HPFS was initiated in 1986 and included 51,529 men who were 40 to 75 years old at baseline. They were given lifestyle and health questionnaires every 2 years and a food frequency questionnaire (FFQ) every 4 years. NHS II included 11,6671 women who were 25 to 42 years old when the study began in 1989. Their health status was monitored periodically.
In the current study, diet was assessed using a 131-item FFQ; intake of whole grains (including 2 key parts that make up whole grains: the bran and the germ) was measured; and levels of serum homocysteine and 10 other variables of lipid metabolism, glycemic control, and inflammatory changes were monitored. The primary end point was the relationship between diet and markers of glycemic control (eg, fasting insulin and hemoglobin A1c) that indicated diabetes risk, as well as their relation to lipid levels and to markers of inflammation (eg, homocysteine).
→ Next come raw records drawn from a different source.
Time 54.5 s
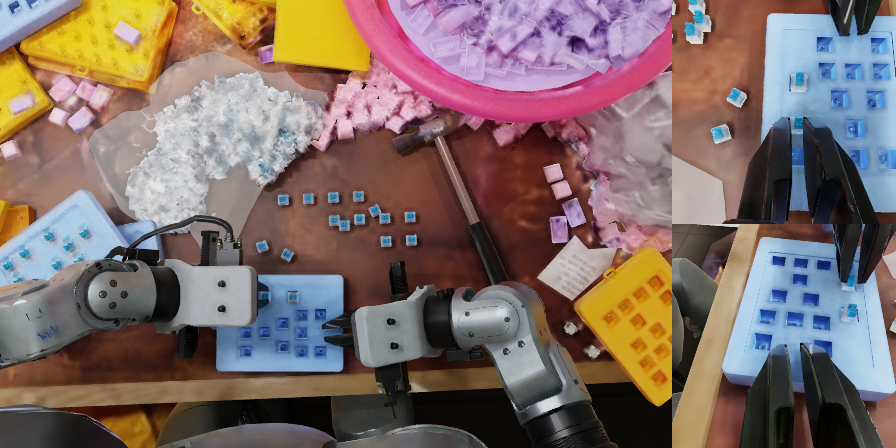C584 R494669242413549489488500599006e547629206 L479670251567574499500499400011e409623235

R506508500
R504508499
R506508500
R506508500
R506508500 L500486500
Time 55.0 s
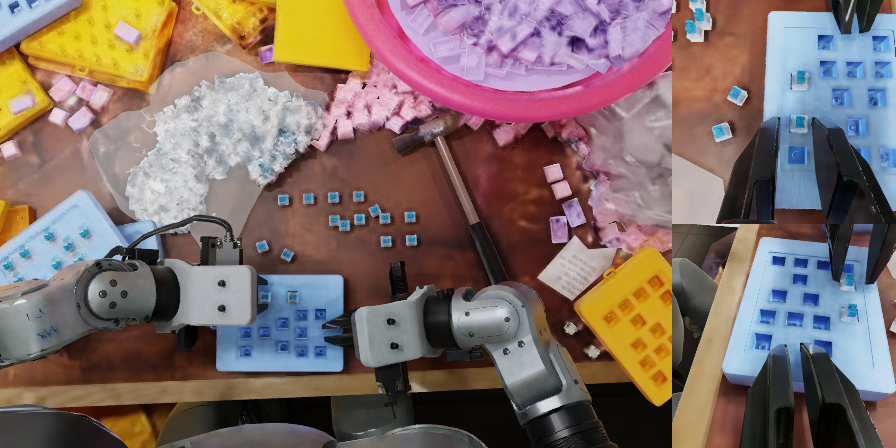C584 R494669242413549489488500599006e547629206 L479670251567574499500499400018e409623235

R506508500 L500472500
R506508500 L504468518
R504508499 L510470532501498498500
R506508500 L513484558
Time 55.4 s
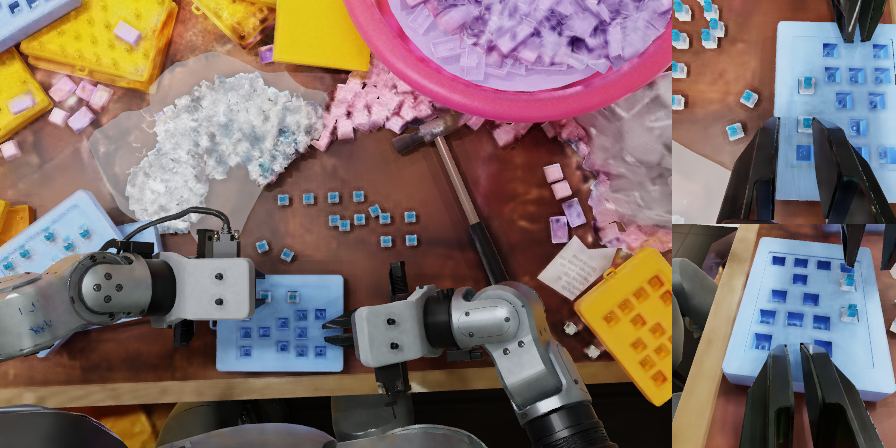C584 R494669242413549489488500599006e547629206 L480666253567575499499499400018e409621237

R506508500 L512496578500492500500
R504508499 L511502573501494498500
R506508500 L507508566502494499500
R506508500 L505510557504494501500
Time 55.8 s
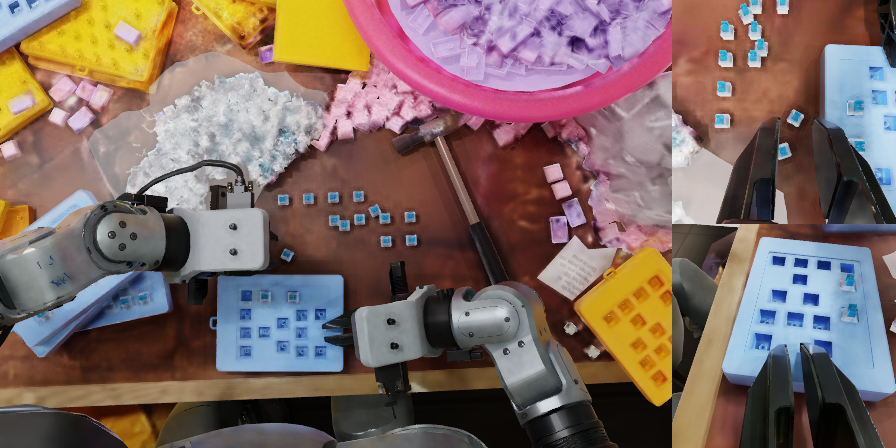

Median intake of whole grains was 22.3 g/day in the entire study population. Among the men, whole grain intake ranged from 0.4 to 124 g/day; in the women, it ranged from 3.1 to 77 g/day. Among both men and women, median bran intake was 5 g/day, and median germ intake was 0.93 g/day.
Those with higher levels of whole grain intake were more likely to be more physically active, to consume more fruits and vegetables, to not smoke, and to consume less alcohol and saturated and monounsaturated fats than those with lower whole grain intake.
As shown in the Table, those in the highest whole grain intake group had a better lipid profile and lower levels of both glycemic control markers and homocysteine than those in the lowest intake group. However, there appeared to be no association between whole grain intake and markers of inflammation.
"We found that higher intakes of whole grains in healthy men and women were associated with homocysteine concentrations and markers of improved glycemic control," the investigators wrote. "Furthermore, the associations between the whole grain components?bran and germ?and the biomarkers were not appreciably different."
A second study (Diabetes Care. 2006; 29:207-211) found that a low-glycemic diet rich in whole grains may also decrease systemic inflammation in women with diabetes.
This study included 902 women with diabetes from the NHS. Their diet was assessed in 1986 and in 1990 using semiquantitative FFQs.
After adjusting for body mass index and diet, consumption of whole grains and bran was associated with a trend toward reduced concentrations of C-reactive protein (CRP) and tumor necrosis factor-a receptor 2 (TNF-R2). Those with the lowest cereal fiber intake had a 32% increase in CRP level and an 11% increase in TNF-R2 concentration.?R.M.